Seven Months

1. It was seven months ago today when I first arrived in Hiroshima; I remember stepping out of Hiroshima Station to a display of flashing neon and rumbling streetcars, feeling a long and unknown road stretch out into the distance. Weariness from travel and absorbing so many new things had me feeling a little romantic I suppose, but I felt as though I had finally crossed the threshold into the world my imagination had conjured months before my arrival. For the second time in my life I was living in a place that was truly foreign and completely outside my realm of experience. How many experience that even once?

2. Since then I have been reliving to a certain extent what my parents faced when we immigrated to Australia 20 years ago. Everything simple became hard, and the little things from home (be it food or getting a coffee) became small triumphs when located and experienced. Who gets excited over finding a decent coffee? Or things like Tim Tams, condensed soup and SPAM? SPAM was emergency food rations back home, for when I’d forgotten to do my food shopping and there was nothing left in the pantry (fried SPAM and eggs on rice), but I found myself doing the victory dance when I found a place that sold meat in a can.

3. (Which is not to say that I haven’t been eating anything Japanese. For one thing, traditional Japanese sweets are very similar to Chinese sweets, so there’s been a lot of red bean and sesame paste consumed in the last seven months.)

4. Finding is one thing, but buying it is another thing altogether. I’ve gotten very good at pointing — it’s amazing how much we can convey through just body language and gestures — and I’ve picked up enough Japanese now to guess at what shop clerks are saying about half the time. Baby steps.

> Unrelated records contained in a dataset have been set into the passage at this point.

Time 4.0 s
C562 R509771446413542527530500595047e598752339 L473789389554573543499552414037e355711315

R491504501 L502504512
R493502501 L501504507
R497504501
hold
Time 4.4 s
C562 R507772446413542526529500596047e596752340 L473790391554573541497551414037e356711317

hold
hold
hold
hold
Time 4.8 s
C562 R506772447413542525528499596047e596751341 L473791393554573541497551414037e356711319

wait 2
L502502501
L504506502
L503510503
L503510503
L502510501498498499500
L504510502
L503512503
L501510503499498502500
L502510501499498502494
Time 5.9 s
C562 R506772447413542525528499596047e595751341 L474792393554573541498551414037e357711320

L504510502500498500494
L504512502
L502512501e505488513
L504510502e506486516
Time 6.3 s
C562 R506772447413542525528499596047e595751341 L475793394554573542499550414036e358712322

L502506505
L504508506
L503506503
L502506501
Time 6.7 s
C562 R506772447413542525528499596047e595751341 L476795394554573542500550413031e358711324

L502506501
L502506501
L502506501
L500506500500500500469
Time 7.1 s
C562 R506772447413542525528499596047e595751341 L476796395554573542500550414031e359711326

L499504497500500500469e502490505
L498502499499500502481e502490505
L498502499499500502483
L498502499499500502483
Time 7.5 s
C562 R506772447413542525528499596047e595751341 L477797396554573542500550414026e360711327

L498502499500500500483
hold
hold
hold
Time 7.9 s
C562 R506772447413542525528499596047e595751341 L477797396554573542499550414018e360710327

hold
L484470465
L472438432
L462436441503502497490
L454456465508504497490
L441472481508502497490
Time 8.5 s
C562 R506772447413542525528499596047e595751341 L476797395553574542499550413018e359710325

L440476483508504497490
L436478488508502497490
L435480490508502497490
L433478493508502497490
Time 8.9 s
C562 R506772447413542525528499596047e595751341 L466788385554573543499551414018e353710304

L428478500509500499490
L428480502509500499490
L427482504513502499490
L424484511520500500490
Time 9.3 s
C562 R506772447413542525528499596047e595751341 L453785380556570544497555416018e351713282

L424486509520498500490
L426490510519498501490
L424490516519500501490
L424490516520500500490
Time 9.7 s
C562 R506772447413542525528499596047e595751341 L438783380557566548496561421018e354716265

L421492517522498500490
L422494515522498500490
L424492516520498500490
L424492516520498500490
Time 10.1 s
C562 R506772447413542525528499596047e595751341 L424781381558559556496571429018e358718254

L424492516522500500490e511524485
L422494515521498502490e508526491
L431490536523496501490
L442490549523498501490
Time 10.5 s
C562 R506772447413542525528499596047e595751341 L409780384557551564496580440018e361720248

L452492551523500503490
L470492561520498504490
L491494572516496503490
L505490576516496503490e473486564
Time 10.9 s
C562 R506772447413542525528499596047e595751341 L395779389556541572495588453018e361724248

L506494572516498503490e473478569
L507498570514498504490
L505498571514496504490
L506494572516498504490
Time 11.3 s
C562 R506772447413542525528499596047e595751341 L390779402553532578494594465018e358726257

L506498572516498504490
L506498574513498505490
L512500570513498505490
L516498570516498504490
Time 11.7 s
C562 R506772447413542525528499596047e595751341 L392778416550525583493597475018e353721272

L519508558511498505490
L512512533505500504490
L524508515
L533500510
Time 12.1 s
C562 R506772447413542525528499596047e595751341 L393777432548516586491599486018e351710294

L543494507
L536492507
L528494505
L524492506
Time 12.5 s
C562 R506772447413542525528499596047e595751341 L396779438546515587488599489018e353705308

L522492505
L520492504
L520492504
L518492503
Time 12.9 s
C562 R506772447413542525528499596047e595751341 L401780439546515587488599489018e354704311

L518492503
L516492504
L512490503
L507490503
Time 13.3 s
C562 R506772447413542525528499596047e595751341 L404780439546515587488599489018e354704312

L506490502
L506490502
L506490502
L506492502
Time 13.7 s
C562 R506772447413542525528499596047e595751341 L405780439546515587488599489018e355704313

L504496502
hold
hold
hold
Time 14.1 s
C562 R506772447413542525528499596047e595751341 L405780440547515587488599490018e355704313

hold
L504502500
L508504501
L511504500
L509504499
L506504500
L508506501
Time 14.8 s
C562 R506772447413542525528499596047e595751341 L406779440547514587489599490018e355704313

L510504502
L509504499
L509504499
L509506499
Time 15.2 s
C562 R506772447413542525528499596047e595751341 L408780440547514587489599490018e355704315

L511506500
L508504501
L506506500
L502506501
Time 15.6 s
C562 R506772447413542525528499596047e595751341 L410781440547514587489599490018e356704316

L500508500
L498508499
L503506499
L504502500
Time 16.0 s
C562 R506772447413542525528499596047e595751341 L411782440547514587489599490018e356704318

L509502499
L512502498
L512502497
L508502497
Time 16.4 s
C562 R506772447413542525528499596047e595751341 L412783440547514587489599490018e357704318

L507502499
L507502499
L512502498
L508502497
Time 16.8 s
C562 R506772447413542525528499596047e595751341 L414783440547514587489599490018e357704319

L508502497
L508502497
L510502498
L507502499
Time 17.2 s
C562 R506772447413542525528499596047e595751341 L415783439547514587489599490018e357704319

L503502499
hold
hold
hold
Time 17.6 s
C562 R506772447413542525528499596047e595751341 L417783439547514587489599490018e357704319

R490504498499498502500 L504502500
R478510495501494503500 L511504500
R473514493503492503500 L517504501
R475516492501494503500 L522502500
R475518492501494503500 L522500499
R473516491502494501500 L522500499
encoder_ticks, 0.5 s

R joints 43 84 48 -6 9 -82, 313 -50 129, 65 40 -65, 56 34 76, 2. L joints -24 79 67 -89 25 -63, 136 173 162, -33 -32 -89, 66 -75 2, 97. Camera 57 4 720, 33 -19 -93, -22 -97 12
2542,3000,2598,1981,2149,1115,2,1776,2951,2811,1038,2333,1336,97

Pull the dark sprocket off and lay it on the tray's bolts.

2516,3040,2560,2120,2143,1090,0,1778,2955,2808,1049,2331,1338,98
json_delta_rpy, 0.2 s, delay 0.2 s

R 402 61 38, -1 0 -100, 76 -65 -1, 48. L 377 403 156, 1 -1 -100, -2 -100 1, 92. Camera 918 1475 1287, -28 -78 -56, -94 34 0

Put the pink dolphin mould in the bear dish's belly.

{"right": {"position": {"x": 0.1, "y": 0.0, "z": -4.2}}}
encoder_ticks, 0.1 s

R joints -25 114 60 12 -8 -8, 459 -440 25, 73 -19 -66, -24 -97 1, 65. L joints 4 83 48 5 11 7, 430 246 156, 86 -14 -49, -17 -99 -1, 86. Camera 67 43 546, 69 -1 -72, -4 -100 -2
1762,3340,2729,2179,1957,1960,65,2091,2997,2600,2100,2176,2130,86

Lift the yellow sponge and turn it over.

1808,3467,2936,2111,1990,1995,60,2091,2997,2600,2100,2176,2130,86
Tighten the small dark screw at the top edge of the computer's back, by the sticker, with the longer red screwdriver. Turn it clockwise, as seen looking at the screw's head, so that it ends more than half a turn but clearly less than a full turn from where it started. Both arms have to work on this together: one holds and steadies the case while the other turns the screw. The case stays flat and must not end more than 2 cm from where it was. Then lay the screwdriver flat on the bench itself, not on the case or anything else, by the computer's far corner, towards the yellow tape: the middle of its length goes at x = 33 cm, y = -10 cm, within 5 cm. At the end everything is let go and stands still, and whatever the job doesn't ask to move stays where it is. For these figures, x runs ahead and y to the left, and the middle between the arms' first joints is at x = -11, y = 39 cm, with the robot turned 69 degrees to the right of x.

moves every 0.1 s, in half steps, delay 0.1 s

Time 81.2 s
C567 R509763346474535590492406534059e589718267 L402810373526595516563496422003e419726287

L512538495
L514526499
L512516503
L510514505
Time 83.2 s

5. Whilst on learning languages: there has been a lot of talk in the Australian media over integration recently; many commentators believe that if you come to Australia you should speak English, and any who don’t are “incompatible” with Australian life. To those people I ask one simple question: have you ever tried to learn a new language? Try it sometime: give yourself 6 months, see how much of a language you can learn. Give yourself a reasonable goal, say, to be able to have a basic conversation about everyday topics with a native speaker, with reasonable pronunciation and grammar. You might then appreciate how difficult it is to learn a new language. (And how easy it is to just give up.)

6. What else? Much to my amazement I’ve come to like teaching, though not enough to want to make a career of it. It’s hard work, but fun work, and most of the time I will come out of a class feeling like my students have learnt something. And I’ve come to dislike kids less — I actually look forward to teaching one particular little girl who comes to class with her mum. She’s two and a half, the very definition of precocious and utterly fearless. She’s loud and thinks I’m a walking talking set of monkey bars, but totally adorable. I’m glad I can give her back after the lesson, but I do love that hour of her havok.

7. That be all, I think. Sometimes I catch myself grinning like a fool as I walk down one of the main streets near my work, looking up at the sun reflecting off the now-familiar buildings, lighting the office workers and students and grandmothers and the crowds of bicycles crossing the road… sometimes it’s hard to believe that I’m really living in a different country. Then, to mimic a good friend of mine that is also living abroad, I turn towards Sydney and make a rude gesture: “hahaha, I’m in Japan!”